Note that none of this assumes that the matrices are real; this hold for matrices over any commutative ring.
A: Let $V_1, V_2$ be eigenvectors of $A$ with distinct eigenvalues $\lambda_1, \lambda_2$. Let $C$ be an arbitrary symmetric matrix.  We have:
$$\langle V_1 |CA|V_2\rangle = \lambda_2 \langle V_1 |C|V_2\rangle\\
\langle V_1 |CA|V_2\rangle = \langle V_1 |AC|V_2\rangle  = \lambda_1 \langle V_1 |C|V_2\rangle $$
So we have  $\lambda_2 \langle V_1 |C|V_2\rangle = \lambda_1 \langle V_1 |C|V_2\rangle $ for any symmetric matrix $C$. Setting $C = | V_1 + V_2\rangle \;\langle  V_1 + V_2 |$ and knowing that $\langle V_1 |  V_2  \rangle = 0$  (as eigenvectors of distinct eigenvalue for symmetric matrices) we obtain $\lambda_1 = \lambda_2$. This is a contradiction, so $A$ does not have distinct eigenvalues. Therefore $A = \lambda I.$
Edit: we can make the proof stronger by dropping the symmetry assumption for $A$. Dropping the symmetry assumption would make the proof harder with eigenvectors of $A$. If we start with $V_1,V_2$ as eigenvectors of $C$ instead of $A$, and do the same algebraic manipulations, we obtain:
$$\lambda_2 \langle V_1 |A|V_2\rangle = \lambda_1 \langle V_1 |A|V_2\rangle$$
where $V_1, V_2$ are distinct-eigenvalued eigenvectors of $C$. As $C$ is a freely chosen symmetric operator, $\langle V_1| A |V_2 \rangle = 0$ for all $V_1,V_2$ with  $\langle V_1, V_2 \rangle = 0$. We have $ A V_2$ is orthogonal to the orthogonal complement of $V_2$, so $A V_2$ is proportional to $V_2$, for all vectors $V_2$. Thus $A= \lambda I$.
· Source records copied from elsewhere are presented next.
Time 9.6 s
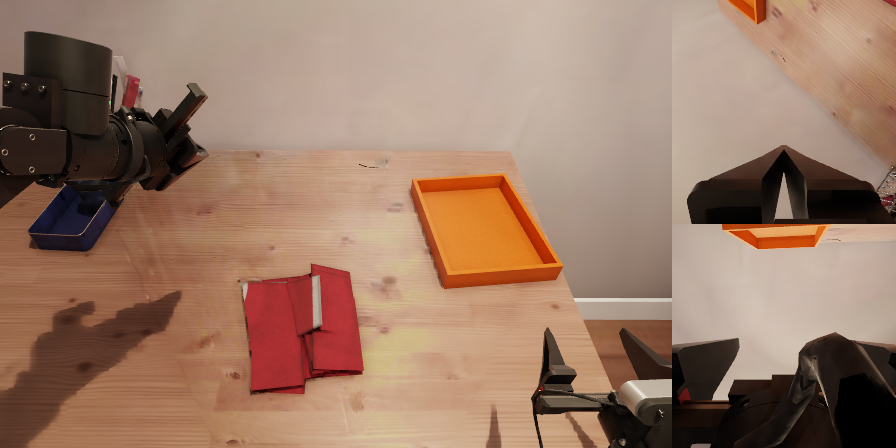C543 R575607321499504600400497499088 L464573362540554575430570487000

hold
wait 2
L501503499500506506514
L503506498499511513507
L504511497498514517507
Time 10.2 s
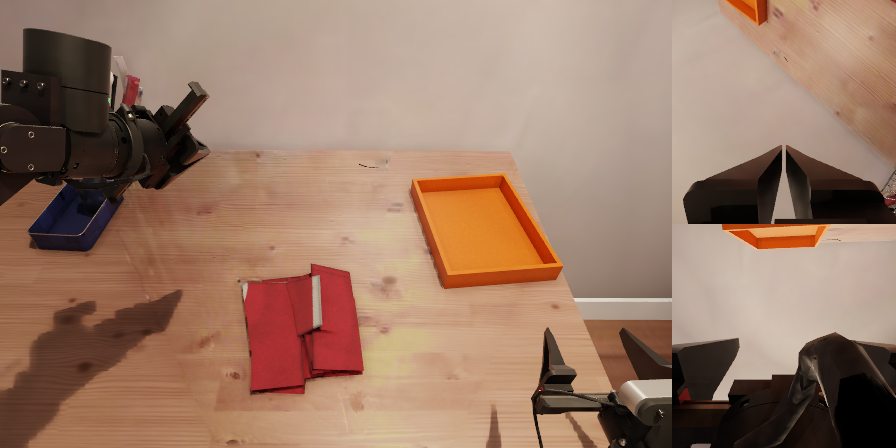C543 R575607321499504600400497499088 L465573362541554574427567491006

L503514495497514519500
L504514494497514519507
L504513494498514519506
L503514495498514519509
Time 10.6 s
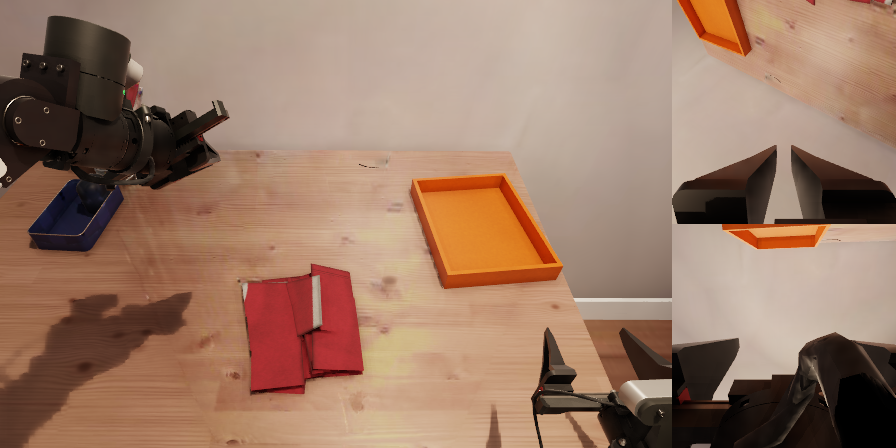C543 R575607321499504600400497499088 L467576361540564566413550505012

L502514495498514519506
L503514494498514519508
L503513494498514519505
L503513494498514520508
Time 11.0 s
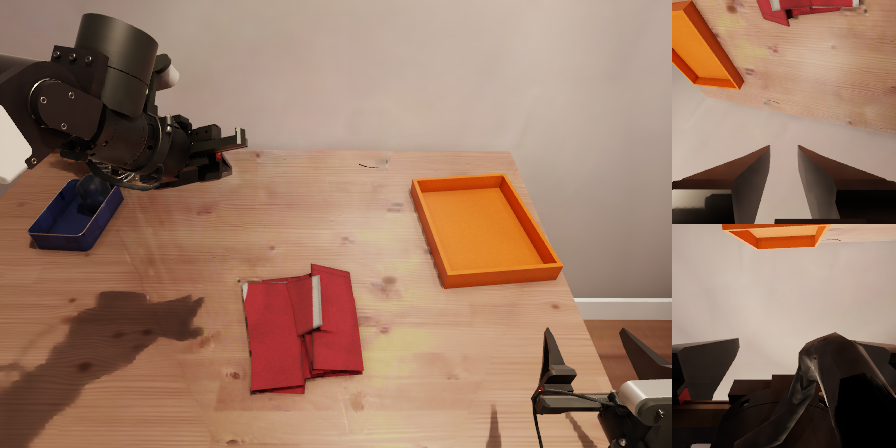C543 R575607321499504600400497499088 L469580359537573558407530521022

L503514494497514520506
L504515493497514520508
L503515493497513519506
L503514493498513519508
A: Here's a different proof that has more machinery but may be interesting in terms of technique.  A repeatedly useful idea for these types of questions is to make use of the basics of representation theory of finite groups, in particular leaning on permutation groups and Schur's Lemma.
What follows below works for $\mathbb R$ and its extension $\mathbb C$.  (In the complex case the proof runs essentially the same whether we consider $A$ to be hermitian or symmetric.)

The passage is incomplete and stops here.